Ongoing compliance requires periodic re-screening of your entire customer base. Here is how to implement this with Verifex:

python
from verifex import Verifex

client = Verifex(api_key="YOUR_API_KEY")

# Weekly re-screening of all customers
customers = get_all_active_customers()  # Your database query

for customer in customers:
    result = client.screen(
        name=customer.name,
        type="person",
        dob=customer.dob,
        nationality=customer.nationality,
    )

    if result.risk_level in ("high", "medium"):
        # New match found — flag for compliance review
        create_alert(
            customer_id=customer.id,
            matches=result.matches,
            screened_at=result.timestamp,
        )

Why Verifex for the screening pillar

AML compliance has multiple pillars, and no single vendor covers all of them.
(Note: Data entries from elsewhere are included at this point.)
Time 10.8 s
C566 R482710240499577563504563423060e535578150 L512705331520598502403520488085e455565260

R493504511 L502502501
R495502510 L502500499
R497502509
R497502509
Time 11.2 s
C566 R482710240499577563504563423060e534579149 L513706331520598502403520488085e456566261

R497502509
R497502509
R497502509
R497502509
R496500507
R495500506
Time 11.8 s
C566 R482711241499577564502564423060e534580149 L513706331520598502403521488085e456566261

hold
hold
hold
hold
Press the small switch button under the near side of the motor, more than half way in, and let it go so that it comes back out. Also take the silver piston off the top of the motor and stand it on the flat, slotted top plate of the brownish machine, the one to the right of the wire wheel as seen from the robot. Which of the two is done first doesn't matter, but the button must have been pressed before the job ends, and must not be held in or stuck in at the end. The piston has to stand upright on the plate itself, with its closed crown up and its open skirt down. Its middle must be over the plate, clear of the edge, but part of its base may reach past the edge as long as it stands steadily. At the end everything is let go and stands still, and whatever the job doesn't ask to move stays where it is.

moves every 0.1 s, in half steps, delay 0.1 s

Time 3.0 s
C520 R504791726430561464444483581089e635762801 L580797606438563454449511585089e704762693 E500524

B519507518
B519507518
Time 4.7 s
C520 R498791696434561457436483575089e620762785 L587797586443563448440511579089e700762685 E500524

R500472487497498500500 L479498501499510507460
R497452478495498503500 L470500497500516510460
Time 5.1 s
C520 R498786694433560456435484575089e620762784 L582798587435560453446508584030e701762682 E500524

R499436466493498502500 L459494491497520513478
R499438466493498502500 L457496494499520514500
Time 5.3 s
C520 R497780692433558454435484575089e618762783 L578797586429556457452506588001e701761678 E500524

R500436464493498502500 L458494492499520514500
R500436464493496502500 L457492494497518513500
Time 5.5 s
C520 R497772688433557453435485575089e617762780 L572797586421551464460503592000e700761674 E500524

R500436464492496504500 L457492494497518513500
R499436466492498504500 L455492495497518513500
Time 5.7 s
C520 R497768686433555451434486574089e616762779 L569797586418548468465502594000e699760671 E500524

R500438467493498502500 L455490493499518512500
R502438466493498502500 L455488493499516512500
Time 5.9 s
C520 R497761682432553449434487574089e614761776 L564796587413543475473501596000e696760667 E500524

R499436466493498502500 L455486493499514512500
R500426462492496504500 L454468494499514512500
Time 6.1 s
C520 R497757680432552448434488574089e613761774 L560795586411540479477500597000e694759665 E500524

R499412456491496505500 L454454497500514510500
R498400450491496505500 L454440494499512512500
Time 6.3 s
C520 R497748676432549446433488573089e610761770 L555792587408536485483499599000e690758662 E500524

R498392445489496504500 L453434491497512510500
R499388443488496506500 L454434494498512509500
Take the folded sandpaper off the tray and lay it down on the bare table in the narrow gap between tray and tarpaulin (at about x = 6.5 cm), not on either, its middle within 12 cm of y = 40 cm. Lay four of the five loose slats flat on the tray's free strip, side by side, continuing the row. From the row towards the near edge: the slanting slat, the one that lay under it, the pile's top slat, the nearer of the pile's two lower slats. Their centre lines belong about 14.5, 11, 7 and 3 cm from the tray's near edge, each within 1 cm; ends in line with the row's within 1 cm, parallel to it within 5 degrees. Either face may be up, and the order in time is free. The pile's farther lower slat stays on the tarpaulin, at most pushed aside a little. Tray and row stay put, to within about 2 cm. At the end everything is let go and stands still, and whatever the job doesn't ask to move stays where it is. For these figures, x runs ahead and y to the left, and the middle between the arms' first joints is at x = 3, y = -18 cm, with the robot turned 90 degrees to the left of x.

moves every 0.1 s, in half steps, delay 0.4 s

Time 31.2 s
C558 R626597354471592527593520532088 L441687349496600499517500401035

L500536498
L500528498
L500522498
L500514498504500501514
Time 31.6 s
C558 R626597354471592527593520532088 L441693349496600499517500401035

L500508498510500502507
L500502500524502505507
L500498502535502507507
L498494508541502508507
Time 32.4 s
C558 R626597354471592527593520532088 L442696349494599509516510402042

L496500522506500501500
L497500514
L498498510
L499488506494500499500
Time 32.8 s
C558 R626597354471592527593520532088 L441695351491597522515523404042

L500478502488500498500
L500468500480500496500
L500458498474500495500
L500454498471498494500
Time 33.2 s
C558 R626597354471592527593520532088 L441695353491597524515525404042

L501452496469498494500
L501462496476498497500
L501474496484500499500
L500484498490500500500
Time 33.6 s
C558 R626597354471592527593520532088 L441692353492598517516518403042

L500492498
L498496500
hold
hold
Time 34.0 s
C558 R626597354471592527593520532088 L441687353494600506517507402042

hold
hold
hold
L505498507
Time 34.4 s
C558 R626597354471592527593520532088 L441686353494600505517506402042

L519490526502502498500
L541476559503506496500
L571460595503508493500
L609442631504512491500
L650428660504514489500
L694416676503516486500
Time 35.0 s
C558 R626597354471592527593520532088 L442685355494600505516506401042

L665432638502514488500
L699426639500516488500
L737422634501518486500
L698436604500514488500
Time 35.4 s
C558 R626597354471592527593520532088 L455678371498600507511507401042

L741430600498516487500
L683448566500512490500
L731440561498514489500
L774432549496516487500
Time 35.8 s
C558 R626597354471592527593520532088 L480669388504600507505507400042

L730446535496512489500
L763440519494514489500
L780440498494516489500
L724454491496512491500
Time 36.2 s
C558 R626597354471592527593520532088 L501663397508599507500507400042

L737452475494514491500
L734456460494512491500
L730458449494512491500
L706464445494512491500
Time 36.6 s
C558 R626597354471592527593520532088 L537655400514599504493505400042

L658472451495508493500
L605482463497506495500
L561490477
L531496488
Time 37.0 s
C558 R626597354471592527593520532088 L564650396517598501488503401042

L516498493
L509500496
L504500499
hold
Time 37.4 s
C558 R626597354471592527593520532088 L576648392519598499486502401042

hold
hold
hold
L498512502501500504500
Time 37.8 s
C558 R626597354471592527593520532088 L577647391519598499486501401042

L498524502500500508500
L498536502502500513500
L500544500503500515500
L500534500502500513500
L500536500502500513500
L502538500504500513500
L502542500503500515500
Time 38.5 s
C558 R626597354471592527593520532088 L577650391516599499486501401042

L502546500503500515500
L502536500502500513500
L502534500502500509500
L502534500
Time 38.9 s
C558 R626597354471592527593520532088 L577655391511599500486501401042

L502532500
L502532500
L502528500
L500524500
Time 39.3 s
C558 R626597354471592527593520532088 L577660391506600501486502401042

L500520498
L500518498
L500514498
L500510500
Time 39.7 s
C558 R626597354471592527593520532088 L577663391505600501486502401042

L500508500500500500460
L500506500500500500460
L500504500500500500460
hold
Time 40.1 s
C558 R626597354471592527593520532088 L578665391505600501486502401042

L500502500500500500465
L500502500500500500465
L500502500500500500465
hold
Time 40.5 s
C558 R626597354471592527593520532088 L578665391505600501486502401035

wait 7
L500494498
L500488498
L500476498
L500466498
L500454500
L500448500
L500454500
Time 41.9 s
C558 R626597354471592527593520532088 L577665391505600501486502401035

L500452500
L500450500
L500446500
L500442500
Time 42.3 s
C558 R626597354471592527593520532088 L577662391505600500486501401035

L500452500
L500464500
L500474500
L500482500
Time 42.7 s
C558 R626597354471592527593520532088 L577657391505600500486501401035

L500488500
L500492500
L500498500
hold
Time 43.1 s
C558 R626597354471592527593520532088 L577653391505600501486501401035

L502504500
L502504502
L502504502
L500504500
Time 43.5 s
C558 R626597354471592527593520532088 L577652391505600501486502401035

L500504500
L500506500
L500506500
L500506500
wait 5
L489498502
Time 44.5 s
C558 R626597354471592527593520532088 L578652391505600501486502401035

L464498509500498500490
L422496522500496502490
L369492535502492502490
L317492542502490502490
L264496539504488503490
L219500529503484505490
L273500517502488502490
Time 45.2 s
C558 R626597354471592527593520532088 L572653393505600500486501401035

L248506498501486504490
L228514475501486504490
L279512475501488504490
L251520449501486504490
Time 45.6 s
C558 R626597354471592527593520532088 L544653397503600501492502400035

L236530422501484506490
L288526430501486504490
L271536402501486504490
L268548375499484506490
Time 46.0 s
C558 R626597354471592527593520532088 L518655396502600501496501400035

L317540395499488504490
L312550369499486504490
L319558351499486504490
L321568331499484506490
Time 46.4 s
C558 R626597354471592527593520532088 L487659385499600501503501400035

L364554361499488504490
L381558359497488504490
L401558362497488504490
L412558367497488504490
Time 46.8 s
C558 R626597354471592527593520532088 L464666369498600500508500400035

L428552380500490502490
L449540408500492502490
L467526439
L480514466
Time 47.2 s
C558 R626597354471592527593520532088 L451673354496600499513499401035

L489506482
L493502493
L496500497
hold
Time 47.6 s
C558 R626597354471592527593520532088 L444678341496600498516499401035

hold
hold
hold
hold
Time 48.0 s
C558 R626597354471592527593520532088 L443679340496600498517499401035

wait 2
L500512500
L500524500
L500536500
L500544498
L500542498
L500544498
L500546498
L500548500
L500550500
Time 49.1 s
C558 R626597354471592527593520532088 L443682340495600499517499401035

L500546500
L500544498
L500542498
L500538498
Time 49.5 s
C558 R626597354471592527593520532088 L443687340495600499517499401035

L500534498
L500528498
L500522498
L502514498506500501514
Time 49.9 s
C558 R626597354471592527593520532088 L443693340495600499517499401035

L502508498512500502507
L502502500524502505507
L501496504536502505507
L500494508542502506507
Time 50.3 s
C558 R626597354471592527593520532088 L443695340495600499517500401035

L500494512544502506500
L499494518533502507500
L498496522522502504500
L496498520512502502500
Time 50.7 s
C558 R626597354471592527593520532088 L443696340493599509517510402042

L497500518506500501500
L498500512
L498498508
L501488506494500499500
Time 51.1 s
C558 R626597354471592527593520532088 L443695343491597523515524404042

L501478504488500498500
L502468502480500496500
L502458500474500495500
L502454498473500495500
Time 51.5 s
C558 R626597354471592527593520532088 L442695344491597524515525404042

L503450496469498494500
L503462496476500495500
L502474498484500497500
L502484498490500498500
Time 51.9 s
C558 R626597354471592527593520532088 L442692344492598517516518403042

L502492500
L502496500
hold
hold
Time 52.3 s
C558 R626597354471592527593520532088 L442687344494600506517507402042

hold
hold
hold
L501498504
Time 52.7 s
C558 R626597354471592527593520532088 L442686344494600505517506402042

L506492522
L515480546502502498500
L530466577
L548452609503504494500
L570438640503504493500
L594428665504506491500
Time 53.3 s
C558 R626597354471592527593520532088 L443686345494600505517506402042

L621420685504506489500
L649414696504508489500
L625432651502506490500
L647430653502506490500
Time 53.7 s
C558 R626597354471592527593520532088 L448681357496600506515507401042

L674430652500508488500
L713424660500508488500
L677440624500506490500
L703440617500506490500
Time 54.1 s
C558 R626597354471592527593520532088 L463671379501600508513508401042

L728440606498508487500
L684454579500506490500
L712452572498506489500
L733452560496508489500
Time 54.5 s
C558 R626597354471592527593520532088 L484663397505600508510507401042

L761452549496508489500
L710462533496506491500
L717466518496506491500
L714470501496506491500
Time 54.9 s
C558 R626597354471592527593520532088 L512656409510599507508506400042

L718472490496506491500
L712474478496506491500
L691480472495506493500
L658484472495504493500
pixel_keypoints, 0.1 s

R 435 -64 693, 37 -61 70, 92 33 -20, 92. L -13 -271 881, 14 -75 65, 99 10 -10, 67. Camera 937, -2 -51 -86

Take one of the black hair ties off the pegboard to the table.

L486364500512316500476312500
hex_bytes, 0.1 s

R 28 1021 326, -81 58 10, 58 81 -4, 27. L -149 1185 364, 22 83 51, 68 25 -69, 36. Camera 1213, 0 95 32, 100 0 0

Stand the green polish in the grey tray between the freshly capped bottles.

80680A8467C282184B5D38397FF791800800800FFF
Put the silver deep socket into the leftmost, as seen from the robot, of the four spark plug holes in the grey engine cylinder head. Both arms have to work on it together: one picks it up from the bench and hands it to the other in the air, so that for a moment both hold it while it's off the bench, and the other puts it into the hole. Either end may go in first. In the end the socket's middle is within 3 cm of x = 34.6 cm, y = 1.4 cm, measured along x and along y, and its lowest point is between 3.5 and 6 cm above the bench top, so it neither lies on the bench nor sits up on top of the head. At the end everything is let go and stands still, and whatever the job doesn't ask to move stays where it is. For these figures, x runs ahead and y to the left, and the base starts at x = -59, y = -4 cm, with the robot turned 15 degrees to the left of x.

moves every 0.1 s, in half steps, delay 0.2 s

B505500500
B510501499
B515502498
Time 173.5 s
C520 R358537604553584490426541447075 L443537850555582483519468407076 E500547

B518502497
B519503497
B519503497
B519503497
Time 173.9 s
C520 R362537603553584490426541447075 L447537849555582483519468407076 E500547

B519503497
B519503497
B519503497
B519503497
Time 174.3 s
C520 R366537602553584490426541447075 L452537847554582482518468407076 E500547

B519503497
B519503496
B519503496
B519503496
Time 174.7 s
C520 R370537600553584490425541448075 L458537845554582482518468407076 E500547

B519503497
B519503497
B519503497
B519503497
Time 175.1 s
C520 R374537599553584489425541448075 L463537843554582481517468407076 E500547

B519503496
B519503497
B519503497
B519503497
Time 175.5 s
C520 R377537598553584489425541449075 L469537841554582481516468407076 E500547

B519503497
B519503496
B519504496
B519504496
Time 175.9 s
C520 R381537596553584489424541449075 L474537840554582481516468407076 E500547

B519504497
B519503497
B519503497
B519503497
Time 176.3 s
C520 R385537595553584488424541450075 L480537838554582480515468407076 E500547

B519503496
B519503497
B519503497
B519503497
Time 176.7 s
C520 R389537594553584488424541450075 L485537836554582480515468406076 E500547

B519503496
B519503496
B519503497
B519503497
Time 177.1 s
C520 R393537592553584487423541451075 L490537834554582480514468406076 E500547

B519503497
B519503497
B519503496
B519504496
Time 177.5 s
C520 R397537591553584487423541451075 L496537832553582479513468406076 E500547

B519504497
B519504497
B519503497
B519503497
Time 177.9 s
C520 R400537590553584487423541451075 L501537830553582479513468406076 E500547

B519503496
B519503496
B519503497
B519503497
Verifex focuses on doing the screening pillar exceptionally well:

  • 984,000+ entities from 27 sanctions and PEP sources, synced daily
  • 93.5% F1 score on standard screening benchmarks, balancing precision and recall
  • Sub-100ms latency for real-time screening in onboarding flows
  • Python and Node.js SDKs published on PyPI and npm
  • Free tier with 100 screens/month for testing and early-stage products
  • EBA/GL/2024/14 compliant with fuzzy matching built in by default

For transaction monitoring, you will need a separate solution. For screening, whether at onboarding, during transactions, or as part of periodic re-screening, Verifex gives you production-grade compliance at startup-friendly pricing.

Getting started

Building AML compliance into your fintech app does not need to be a six-month project. Start with the screening pillar, which is the most critical and the most straightforward to implement. Sign up for a free Verifex account, integrate the SDK into your onboarding flow, and you have covered the foundation of your AML program.

From there, add batch re-screening on a weekly cron job, implement risk-based decision logic for matches, and build your audit trail. The entire screening integration can be done in a day. The compliance program around it grows over time as your business scales.